Next, let’s beef up the read_comic function to do something useful. We’ll have it make another remote connection, this time to the URL specified for the detailed comic description, parse out the talent, description, and some other information about the issue and stuff it into a model object. But first let’s examine the source of one of those pages. The Trials of Shazam! #7 should do nicely.

We note in our examination of the page source that the data we want to scrape is all contained in tags, with different classes, as listed below. Note that this time we’ve chosen to use XPath-style syntax for the selectors. Note also that the span tag with class=“display\_copy” appears twice. The first time, it contains what appears to be the description of the issue, and the second time it lists the publication date. So instead of returning a single element, display\_copy gets an Array of 2 (or possibly more) elements.

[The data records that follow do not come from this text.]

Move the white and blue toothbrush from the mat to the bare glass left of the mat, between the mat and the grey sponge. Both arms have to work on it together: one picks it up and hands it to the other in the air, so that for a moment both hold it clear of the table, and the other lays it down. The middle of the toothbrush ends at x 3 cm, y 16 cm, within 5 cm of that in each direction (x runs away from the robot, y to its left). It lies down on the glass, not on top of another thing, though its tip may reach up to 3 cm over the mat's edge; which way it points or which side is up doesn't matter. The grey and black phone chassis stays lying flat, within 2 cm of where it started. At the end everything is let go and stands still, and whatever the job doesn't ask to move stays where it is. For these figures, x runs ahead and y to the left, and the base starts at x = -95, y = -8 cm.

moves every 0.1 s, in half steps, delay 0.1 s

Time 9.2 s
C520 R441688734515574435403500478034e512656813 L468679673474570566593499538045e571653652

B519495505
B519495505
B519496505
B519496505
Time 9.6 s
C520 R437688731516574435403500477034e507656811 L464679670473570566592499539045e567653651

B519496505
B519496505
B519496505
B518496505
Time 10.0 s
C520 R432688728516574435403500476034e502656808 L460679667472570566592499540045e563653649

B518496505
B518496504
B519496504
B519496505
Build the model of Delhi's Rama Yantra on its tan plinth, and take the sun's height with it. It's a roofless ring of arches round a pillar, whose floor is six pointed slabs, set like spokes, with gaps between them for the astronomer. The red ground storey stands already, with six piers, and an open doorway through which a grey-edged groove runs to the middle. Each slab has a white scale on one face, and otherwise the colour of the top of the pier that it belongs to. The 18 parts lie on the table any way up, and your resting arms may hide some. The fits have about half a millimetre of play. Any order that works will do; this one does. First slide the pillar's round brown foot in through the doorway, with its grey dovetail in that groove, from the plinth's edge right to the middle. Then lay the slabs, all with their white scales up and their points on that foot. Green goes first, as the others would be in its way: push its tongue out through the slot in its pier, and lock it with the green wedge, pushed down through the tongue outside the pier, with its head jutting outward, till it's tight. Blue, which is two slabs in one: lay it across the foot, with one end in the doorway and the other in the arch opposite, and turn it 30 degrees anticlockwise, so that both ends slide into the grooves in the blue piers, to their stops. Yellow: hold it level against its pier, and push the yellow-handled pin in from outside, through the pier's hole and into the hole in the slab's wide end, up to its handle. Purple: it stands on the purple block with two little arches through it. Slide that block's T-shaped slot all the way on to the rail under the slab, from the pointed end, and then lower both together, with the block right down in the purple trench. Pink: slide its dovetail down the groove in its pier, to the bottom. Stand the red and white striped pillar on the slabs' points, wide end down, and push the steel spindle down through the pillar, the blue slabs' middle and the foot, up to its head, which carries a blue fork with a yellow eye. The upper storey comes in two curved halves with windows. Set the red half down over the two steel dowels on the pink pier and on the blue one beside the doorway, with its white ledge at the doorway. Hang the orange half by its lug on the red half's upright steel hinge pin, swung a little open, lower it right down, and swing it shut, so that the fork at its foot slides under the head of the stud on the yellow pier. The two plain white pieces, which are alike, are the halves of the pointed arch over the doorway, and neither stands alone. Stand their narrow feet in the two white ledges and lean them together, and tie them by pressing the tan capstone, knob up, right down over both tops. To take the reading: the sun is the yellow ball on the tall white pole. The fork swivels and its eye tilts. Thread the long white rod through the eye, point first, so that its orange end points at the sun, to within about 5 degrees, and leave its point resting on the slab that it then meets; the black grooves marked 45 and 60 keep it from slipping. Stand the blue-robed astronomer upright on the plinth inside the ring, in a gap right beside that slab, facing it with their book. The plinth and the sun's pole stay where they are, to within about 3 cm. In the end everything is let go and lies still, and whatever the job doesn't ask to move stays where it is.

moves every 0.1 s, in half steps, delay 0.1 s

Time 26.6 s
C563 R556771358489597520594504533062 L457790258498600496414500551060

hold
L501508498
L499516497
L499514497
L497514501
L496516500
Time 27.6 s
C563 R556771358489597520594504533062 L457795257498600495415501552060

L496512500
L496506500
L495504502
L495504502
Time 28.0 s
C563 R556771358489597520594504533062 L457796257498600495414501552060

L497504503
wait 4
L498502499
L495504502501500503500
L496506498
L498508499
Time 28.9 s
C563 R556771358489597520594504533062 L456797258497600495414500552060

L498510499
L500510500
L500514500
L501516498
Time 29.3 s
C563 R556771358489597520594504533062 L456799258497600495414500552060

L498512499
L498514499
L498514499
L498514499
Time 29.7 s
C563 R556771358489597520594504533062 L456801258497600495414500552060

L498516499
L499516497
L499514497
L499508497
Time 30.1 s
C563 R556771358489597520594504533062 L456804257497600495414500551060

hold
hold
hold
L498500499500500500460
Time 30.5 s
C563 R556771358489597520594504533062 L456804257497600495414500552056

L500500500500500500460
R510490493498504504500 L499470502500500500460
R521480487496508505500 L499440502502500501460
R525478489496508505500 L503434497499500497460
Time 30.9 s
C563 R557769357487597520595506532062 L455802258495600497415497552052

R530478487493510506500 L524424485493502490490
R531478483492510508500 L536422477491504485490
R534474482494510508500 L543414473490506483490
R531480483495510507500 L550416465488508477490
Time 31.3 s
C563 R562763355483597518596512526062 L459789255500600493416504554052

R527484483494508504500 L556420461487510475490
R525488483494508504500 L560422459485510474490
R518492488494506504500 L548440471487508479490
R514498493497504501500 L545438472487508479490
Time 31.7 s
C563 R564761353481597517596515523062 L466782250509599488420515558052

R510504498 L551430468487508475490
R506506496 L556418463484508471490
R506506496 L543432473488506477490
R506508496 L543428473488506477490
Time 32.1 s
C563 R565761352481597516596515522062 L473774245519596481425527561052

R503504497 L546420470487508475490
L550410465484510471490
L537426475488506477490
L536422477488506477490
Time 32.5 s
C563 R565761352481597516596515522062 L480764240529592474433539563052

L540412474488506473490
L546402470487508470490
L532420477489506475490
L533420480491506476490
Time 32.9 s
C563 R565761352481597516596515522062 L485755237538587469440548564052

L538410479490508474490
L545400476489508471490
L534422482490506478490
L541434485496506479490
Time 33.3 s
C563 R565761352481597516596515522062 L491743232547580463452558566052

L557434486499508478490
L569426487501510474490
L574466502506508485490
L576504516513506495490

def read\_comic(title, url)
  doc = Hpricot(open(url))
  display\_talent = (doc/"span[@class=display\_talent]").innerHTML
  display\_copy = (doc/"span[@class=display\_copy]") # 2 elements
  puts "====="
  puts "title: #{title}"
  puts "talent: #{display\_talent}"
  puts "copy (0): #{display\_copy[0].innerHTML}
  puts "copy (1): #{display\_copy[1].innerHTML}
end

Now we’re iterating through each book from the remote source, and dumping out it’s title, the writer and artist responsible for it, a quick synopsis, and some other information (publication date, etc). Alright. If we just had a Comic model in our application, we could be somewhere!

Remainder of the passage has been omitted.